Was Joe McCarthy a vindictive witch-hunter who incited frenzy, damaged the reputations of innocent people, and unleashed a catastrophic carnival of slander and guilt-by-association charges? Were McCarthy and McCarthyism the worst developments in postwar American politics?
Or was McCarthy only a politician with good intentions who embraced a valid topic with the zeal of a true believer?
Maybe something in the middle. Here is a biography of Joe McCarthy that, for the first time, dispels the myths and stereotypes surrounding this key figure in the 1950s "red scare" and reconsiders his life and legacy in light of recently declassified archival sources from the FBI, the National Security Agency, the U.S. Congress, the Pentagon, and the former Soviet Union. Here is the untold tale of America's most despised politician after more than 40 years, free of the hyperbole and prejudice of the past.
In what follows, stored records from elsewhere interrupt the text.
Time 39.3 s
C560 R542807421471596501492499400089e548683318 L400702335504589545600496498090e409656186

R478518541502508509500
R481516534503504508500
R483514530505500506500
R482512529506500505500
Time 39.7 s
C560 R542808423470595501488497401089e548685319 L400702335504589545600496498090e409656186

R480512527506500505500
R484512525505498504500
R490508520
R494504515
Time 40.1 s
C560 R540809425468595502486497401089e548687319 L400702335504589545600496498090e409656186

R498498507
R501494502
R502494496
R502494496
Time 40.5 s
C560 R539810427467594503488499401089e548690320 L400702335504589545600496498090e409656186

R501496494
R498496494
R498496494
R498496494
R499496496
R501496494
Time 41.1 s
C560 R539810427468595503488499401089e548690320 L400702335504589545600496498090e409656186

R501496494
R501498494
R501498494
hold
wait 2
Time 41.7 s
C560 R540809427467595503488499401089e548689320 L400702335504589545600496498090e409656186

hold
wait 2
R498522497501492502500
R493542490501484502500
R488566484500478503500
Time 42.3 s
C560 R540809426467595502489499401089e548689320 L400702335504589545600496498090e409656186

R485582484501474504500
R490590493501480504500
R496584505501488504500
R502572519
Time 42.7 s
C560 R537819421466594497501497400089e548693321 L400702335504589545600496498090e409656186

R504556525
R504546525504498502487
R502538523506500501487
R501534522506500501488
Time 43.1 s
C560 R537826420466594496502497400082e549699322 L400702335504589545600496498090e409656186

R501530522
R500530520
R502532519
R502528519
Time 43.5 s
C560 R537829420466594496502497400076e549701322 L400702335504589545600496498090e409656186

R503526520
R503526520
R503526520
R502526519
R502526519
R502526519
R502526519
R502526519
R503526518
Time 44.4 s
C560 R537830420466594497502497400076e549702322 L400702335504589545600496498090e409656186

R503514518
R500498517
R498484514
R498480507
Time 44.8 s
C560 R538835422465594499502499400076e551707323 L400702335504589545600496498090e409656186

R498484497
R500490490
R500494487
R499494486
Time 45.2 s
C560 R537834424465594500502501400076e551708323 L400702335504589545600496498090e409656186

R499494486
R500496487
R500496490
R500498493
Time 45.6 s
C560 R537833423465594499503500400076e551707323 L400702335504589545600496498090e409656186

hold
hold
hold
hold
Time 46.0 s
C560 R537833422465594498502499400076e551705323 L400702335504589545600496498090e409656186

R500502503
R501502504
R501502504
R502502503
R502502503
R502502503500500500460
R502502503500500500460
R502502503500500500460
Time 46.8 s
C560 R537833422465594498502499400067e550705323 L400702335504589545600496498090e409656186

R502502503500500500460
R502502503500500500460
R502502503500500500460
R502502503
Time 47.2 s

Joseph McCarthy tells how this Wisconsin farm lad emerged from a postwar America that had grown more self-assured, and how he represented the hopes and concerns of a generation caught up in the hardships of the Cold War. It demonstrates how McCarthy opposed the Washington political elite and propelled himself into the public eye by using the hot-button topic of Communist espionage in the 1930s and 1940s. The red scare is presented to us in a way that is both far different from and more true than how it is often depicted in the news and in movies.
We now know that the Communist spying McCarthy battled against was incredibly pervasive, reaching the highest echelons of the White House and the top-secret Manhattan Project. Herman has the evidence to clearly demonstrate which of McCarthy's well-known anti-Communist inquiries were accurate (such as the notorious cases of Owen Lattimore and Irving Peress, the Army's "pink dentist") and which were not (including the investigation that resulted in McCarthy's final break with Whittaker Chambers). McCarthy was highly vilified, but he was correct when he claimed that two American UN personnel were Communists. McCarthy came under fire once more when he referred to Owen Lattimore as "Moscow's top spy," yet today we know Lattimore was a willing accomplice in Soviet spy networks. McCarthy frequently went over his means.
In Joseph McCarthy, Arthur Herman reveals the human drama of a fascinating, troubled, and self-destructive man who was often more right than wrong, and yet in the end did more harm than good.